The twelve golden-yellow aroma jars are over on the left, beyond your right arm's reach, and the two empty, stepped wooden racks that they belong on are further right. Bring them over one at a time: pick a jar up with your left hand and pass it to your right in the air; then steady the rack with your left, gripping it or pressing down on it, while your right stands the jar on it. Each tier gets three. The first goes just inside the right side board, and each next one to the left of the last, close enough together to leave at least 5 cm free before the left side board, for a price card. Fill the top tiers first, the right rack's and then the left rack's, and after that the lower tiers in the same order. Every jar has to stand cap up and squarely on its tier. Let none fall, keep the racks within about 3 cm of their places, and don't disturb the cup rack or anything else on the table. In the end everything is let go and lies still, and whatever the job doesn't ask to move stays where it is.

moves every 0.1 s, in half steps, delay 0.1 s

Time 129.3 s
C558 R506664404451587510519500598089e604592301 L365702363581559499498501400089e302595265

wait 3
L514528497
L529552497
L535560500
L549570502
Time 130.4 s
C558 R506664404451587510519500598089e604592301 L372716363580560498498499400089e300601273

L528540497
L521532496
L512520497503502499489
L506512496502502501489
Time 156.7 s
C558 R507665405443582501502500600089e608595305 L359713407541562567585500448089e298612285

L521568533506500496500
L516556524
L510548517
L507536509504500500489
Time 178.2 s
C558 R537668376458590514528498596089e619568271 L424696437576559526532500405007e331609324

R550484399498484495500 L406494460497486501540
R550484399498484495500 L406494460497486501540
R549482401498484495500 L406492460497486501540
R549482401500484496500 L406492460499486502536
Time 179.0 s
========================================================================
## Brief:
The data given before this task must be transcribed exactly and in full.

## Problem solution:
The twelve golden-yellow aroma jars are over on the left, beyond your right arm's reach, and the two empty, stepped wooden racks that they belong on are further right. Bring them over one at a time: pick a jar up with your left hand and pass it to your right in the air; then steady the rack with your left, gripping it or pressing down on it, while your right stands the jar on it. Each tier gets three. The first goes just inside the right side board, and each next one to the left of the last, close enough together to leave at least 5 cm free before the left side board, for a price card. Fill the top tiers first, the right rack's and then the left rack's, and after that the lower tiers in the same order. Every jar has to stand cap up and squarely on its tier. Let none fall, keep the racks within about 3 cm of their places, and don't disturb the cup rack or anything else on the table. In the end everything is let go and lies still, and whatever the job doesn't ask to move stays where it is.

moves every 0.1 s, in half steps, delay 0.1 s

Time 129.3 s
C558 R506664404451587510519500598089e604592301 L365702363581559499498501400089e302595265

wait 3
L514528497
L529552497
L535560500
L549570502
Time 130.4 s
C558 R506664404451587510519500598089e604592301 L372716363580560498498499400089e300601273

L528540497
L521532496
L512520497503502499489
L506512496502502501489
Time 156.7 s
C558 R507665405443582501502500600089e608595305 L359713407541562567585500448089e298612285

L521568533506500496500
L516556524
L510548517
L507536509504500500489
Time 178.2 s
C558 R537668376458590514528498596089e619568271 L424696437576559526532500405007e331609324

R550484399498484495500 L406494460497486501540
R550484399498484495500 L406494460497486501540
R549482401498484495500 L406492460497486501540
R549482401500484496500 L406492460499486502536
Time 179.0 s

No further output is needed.